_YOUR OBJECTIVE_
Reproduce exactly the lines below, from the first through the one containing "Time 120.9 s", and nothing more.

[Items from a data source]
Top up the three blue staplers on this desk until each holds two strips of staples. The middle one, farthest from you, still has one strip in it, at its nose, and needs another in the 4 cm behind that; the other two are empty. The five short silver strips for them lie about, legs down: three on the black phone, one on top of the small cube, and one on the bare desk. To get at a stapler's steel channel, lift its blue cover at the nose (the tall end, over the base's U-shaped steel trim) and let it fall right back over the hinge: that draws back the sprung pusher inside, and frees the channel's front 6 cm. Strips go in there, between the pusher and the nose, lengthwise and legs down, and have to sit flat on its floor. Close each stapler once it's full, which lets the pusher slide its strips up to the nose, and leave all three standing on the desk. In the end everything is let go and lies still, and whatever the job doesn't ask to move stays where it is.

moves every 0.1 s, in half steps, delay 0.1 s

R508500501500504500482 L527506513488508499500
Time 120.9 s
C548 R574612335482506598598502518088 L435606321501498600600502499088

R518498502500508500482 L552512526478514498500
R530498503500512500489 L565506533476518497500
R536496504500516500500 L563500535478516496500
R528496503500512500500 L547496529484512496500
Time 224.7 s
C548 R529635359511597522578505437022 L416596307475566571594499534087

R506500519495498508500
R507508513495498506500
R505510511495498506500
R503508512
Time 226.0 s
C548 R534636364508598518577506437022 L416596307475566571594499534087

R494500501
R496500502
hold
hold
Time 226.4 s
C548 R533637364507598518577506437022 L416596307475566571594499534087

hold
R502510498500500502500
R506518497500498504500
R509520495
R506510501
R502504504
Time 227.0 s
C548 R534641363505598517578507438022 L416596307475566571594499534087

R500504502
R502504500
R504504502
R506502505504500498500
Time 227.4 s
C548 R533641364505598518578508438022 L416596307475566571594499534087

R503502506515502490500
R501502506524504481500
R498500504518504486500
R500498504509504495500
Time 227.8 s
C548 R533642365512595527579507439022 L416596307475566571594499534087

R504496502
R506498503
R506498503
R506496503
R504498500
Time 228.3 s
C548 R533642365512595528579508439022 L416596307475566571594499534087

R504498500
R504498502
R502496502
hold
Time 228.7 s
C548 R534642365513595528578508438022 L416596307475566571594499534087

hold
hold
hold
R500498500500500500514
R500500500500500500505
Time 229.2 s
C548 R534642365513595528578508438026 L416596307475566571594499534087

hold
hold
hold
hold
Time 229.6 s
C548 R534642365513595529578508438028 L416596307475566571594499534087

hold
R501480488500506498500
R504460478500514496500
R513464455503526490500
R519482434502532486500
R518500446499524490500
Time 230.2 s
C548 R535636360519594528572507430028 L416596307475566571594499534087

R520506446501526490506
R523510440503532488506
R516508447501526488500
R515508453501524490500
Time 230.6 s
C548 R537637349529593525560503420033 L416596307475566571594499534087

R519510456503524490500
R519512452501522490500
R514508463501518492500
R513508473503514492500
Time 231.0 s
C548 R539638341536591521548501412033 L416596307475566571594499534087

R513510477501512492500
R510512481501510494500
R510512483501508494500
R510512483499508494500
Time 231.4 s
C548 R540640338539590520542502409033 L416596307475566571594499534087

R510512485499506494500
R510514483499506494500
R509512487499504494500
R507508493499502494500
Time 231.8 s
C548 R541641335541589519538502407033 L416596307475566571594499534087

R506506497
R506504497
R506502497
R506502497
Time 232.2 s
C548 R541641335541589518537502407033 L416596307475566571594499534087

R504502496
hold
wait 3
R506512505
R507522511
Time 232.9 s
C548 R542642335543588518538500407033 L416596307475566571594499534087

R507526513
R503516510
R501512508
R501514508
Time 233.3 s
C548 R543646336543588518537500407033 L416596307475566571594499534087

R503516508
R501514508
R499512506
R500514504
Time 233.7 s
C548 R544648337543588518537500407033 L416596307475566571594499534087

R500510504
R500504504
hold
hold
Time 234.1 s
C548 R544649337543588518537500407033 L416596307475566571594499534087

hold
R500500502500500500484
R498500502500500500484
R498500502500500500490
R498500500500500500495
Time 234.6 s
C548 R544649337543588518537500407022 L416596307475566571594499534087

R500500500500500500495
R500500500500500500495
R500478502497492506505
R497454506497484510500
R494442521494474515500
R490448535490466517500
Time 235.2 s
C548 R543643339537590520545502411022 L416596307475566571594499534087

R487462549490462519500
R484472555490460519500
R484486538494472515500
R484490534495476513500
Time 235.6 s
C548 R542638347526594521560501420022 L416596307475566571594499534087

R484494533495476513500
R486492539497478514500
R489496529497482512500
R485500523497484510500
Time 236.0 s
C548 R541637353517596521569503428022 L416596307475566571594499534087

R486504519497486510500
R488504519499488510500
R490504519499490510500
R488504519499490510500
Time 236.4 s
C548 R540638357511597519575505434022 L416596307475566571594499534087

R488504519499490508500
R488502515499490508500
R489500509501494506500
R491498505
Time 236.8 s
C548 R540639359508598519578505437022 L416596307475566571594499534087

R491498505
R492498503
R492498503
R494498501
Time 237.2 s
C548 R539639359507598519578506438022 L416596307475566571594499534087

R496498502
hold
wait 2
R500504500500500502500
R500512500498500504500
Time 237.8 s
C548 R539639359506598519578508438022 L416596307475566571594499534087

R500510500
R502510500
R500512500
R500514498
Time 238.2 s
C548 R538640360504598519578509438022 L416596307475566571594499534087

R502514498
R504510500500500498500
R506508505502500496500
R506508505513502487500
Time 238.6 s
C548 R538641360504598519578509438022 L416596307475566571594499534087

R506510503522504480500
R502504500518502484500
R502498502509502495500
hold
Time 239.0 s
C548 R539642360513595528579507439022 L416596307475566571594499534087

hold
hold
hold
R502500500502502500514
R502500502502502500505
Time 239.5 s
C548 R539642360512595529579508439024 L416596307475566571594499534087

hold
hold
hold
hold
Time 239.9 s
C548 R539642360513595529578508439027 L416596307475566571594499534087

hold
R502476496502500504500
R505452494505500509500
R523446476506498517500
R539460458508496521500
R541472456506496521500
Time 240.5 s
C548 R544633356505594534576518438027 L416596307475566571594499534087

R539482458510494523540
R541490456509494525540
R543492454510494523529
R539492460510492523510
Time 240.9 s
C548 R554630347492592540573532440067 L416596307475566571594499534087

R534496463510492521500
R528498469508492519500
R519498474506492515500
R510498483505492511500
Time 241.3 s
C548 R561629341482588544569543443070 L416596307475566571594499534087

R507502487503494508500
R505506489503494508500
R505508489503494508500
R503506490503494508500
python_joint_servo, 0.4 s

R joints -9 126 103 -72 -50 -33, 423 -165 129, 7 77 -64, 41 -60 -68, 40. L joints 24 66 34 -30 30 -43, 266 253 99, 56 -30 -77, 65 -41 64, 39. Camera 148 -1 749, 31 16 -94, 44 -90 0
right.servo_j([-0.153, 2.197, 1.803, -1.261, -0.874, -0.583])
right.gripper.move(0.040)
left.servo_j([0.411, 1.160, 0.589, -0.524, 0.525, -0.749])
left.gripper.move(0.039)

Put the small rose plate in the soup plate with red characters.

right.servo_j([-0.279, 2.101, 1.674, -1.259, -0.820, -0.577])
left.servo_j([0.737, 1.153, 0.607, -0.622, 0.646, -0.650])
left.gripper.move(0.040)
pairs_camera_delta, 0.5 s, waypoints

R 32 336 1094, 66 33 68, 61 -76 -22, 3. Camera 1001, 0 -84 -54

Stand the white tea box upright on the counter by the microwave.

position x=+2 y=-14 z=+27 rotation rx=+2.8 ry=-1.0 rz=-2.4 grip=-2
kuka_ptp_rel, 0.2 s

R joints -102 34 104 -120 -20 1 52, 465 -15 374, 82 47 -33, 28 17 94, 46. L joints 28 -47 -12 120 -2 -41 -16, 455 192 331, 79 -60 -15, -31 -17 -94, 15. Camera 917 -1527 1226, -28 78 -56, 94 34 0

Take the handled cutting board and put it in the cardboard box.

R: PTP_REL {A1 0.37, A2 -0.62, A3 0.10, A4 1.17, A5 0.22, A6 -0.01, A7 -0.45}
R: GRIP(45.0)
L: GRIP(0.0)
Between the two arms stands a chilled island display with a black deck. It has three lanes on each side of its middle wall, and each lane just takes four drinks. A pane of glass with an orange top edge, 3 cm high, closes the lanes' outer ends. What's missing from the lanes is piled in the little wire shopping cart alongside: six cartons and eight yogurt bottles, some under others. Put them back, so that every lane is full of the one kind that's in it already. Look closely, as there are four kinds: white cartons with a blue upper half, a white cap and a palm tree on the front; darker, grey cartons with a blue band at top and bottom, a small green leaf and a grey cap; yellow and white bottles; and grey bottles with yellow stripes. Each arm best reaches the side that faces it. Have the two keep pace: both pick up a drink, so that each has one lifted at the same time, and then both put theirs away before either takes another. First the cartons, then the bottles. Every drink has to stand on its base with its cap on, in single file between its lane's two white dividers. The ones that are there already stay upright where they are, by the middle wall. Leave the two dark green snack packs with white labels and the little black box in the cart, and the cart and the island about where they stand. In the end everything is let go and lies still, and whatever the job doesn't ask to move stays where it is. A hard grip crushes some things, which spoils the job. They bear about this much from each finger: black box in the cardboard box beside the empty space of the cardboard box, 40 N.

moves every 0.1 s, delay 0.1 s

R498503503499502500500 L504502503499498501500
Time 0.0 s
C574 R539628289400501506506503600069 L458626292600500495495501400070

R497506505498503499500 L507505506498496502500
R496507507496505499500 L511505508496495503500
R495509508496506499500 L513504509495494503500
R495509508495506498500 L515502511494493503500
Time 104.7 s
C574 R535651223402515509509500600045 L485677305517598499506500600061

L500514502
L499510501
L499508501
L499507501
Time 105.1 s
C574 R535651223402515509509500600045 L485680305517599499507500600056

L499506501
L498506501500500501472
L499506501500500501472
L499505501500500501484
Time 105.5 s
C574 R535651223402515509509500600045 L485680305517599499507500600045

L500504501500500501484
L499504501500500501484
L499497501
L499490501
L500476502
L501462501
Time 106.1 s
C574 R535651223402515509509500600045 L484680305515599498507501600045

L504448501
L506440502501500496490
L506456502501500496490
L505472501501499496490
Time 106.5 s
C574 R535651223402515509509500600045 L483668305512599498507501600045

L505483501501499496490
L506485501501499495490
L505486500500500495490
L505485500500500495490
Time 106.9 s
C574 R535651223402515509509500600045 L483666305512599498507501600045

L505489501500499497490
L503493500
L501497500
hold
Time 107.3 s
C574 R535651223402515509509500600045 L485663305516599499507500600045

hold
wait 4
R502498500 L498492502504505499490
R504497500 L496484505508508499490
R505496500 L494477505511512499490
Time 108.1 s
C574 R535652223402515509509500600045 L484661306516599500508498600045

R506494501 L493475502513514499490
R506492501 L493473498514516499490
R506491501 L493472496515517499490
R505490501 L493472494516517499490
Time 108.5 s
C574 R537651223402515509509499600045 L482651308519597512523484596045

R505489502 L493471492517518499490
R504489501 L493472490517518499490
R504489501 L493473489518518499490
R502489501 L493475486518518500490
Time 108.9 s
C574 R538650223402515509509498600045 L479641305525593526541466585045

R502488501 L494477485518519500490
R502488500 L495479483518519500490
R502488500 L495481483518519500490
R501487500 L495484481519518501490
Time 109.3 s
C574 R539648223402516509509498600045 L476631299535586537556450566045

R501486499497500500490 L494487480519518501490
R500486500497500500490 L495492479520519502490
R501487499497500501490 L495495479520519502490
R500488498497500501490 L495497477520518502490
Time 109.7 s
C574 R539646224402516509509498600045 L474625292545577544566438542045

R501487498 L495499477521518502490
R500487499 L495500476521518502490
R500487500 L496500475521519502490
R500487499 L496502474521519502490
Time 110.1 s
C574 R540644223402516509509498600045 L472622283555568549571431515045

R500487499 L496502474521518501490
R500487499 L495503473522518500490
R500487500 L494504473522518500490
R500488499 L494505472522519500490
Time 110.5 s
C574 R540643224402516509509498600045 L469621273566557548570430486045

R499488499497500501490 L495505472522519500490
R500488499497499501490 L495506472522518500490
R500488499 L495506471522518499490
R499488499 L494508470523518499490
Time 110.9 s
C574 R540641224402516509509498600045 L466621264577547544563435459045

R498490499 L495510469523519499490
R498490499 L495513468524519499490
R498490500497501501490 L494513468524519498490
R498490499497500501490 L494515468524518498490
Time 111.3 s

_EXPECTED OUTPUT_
Top up the three blue staplers on this desk until each holds two strips of staples. The middle one, farthest from you, still has one strip in it, at its nose, and needs another in the 4 cm behind that; the other two are empty. The five short silver strips for them lie about, legs down: three on the black phone, one on top of the small cube, and one on the bare desk. To get at a stapler's steel channel, lift its blue cover at the nose (the tall end, over the base's U-shaped steel trim) and let it fall right back over the hinge: that draws back the sprung pusher inside, and frees the channel's front 6 cm. Strips go in there, between the pusher and the nose, lengthwise and legs down, and have to sit flat on its floor. Close each stapler once it's full, which lets the pusher slide its strips up to the nose, and leave all three standing on the desk. In the end everything is let go and lies still, and whatever the job doesn't ask to move stays where it is.

moves every 0.1 s, in half steps, delay 0.1 s

R508500501500504500482 L527506513488508499500
Time 120.9 s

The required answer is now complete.